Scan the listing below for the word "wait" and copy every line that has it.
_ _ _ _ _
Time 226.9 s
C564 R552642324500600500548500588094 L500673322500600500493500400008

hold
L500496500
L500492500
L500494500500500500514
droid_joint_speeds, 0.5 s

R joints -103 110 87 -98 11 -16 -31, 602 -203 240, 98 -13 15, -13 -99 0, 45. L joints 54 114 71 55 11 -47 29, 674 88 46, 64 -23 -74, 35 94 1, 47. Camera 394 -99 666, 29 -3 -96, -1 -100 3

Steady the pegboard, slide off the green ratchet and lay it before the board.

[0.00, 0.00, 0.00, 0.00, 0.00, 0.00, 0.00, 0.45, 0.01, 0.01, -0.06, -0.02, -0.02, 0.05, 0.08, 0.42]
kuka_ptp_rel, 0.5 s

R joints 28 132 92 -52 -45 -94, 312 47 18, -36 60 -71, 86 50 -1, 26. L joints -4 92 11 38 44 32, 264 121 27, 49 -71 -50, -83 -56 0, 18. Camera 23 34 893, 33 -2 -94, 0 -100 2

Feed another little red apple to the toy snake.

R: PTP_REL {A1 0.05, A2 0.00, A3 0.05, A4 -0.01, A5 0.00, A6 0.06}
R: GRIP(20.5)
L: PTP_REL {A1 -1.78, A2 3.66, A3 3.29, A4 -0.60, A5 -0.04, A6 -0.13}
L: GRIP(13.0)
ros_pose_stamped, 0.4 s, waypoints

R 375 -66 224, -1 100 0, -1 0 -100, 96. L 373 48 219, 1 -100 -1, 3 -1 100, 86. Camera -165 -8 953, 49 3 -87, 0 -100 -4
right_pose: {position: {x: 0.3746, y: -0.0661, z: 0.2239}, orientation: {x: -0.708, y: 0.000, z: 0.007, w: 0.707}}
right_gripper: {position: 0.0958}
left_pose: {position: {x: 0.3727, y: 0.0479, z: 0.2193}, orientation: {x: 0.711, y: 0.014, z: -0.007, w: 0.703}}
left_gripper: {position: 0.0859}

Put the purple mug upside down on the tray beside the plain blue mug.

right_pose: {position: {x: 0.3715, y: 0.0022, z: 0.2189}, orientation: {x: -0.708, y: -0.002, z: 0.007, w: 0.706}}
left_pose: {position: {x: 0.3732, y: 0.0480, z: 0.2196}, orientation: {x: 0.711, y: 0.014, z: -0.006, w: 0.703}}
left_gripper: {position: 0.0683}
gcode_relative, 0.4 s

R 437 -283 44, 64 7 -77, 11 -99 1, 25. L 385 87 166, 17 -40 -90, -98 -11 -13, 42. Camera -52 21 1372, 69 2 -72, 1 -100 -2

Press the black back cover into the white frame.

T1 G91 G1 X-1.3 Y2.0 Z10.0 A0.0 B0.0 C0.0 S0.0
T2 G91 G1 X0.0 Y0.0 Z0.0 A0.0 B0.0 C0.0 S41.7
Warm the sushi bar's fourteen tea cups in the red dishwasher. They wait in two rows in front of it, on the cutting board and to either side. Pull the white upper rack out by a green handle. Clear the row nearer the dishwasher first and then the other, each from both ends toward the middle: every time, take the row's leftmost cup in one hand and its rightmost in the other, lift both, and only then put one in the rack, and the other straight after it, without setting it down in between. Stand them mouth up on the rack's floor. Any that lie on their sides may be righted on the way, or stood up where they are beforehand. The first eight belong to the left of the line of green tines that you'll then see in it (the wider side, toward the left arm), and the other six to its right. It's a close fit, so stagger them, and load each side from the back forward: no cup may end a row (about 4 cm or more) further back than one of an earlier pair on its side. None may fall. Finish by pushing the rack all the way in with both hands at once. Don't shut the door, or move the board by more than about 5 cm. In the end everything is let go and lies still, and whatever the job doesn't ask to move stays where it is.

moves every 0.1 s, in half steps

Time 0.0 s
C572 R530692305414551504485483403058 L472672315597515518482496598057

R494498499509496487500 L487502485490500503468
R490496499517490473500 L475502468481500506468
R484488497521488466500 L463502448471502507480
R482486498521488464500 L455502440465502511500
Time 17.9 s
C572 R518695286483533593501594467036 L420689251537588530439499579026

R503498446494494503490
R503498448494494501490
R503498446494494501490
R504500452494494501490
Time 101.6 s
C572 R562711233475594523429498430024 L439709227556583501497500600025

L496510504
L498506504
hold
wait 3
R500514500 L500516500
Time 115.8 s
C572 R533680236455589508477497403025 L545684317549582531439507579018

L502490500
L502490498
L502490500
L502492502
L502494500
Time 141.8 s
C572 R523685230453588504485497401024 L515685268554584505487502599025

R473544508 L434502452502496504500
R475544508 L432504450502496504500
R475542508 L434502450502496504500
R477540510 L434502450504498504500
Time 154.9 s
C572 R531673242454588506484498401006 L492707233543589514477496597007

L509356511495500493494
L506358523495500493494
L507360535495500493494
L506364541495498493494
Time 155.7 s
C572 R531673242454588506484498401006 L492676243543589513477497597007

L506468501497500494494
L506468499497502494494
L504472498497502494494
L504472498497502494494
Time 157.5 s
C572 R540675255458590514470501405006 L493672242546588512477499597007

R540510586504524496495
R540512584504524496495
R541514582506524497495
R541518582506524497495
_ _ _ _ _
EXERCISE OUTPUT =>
Warm the sushi bar's fourteen tea cups in the red dishwasher. They wait in two rows in front of it, on the cutting board and to either side. Pull the white upper rack out by a green handle. Clear the row nearer the dishwasher first and then the other, each from both ends toward the middle: every time, take the row's leftmost cup in one hand and its rightmost in the other, lift both, and only then put one in the rack, and the other straight after it, without setting it down in between. Stand them mouth up on the rack's floor. Any that lie on their sides may be righted on the way, or stood up where they are beforehand. The first eight belong to the left of the line of green tines that you'll then see in it (the wider side, toward the left arm), and the other six to its right. It's a close fit, so stagger them, and load each side from the back forward: no cup may end a row (about 4 cm or more) further back than one of an earlier pair on its side. None may fall. Finish by pushing the rack all the way in with both hands at once. Don't shut the door, or move the board by more than about 5 cm. In the end everything is let go and lies still, and whatever the job doesn't ask to move stays where it is.
wait 3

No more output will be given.